Passer le brevet avec 1h30 de savoir académique par jour : le défi relevé par l'Autre Collège

Forme scolaire 🏫

PAROLES DE CHERCHEURS

Marie-Laure Viaud

"Nous sommes partis d’une page blanche. À l’ouverture du collège, aucun emploi du temps n’était défini, aucune activité prévue. La toute première journée avec les jeunes a été consacrée à un brainstorming : quels étaient leurs souhaits, leurs idées?" (Changer l’École, Marie-Laure Viaud, Éditions Nathan)

La co-construction du collège a constitué l’essentiel de notre travail durant les deux premières années d’existence. Nous leur avons apporté quelques règles de base :  

  • c’est un lieu pour apprendre

  • l’usage des écrans est réservé aux apprentissages

  • et le fonctionnement démocratique repose sur un « conseil » quotidien, obligatoire, où toutes les décisions sont prises collectivement.

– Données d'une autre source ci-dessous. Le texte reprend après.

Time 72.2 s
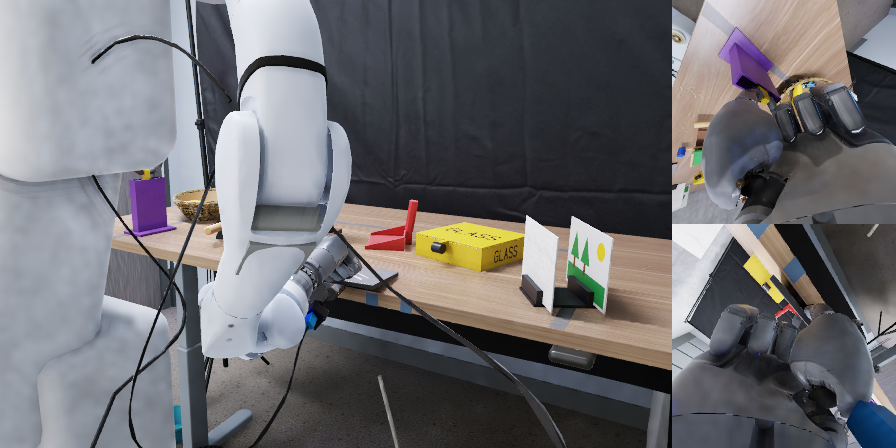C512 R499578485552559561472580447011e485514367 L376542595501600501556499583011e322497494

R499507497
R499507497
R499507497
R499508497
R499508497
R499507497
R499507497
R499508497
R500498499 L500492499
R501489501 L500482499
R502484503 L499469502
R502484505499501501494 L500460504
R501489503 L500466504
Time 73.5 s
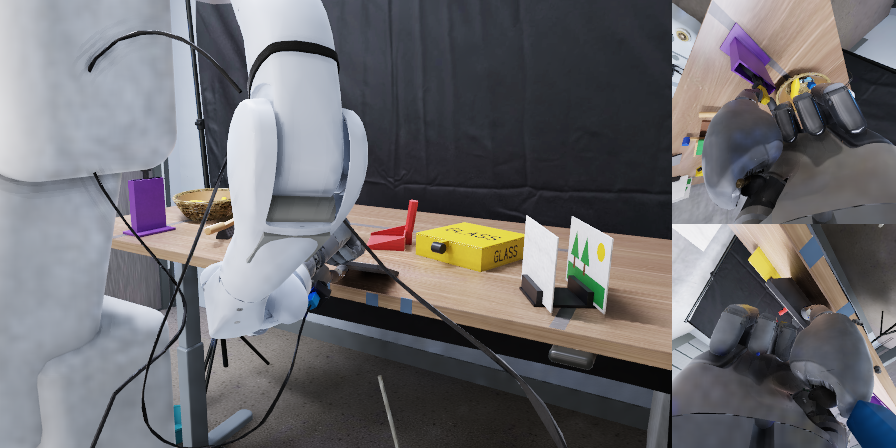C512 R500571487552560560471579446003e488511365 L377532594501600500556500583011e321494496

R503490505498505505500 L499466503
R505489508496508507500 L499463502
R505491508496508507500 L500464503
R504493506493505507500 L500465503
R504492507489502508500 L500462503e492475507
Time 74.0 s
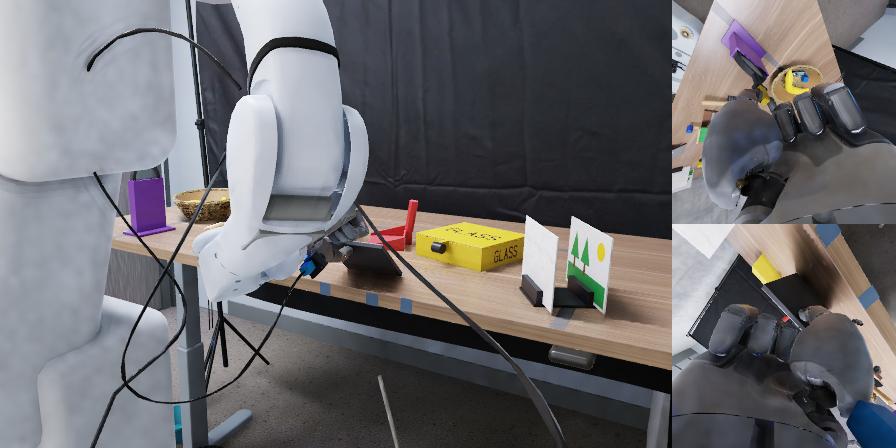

Tout le reste a été décidé en commission d’amélioration, composée d’élèves volontaires. Les propositions étaient ensuite soumises à l’approbation de tous, trois fois par semaine, lors du Conseil. 

On avait listé les compétences à acquérir à chaque niveau, et on leur avait expliqué qu’ils devaient valider celles correspondant à leur classe. Ils ont proposé 1h30 de savoirs académiques par jour. Comme on avait rien dit là-dessus dans les règles fondamentales, on a accepté. "On a pensé que ça allait échouer, mais on n'a rien dit"

Finalement, ça a marché. L'une des raisons c'est que " tucours plus vite sur un sprint de 500 m que sur une course de 10 km."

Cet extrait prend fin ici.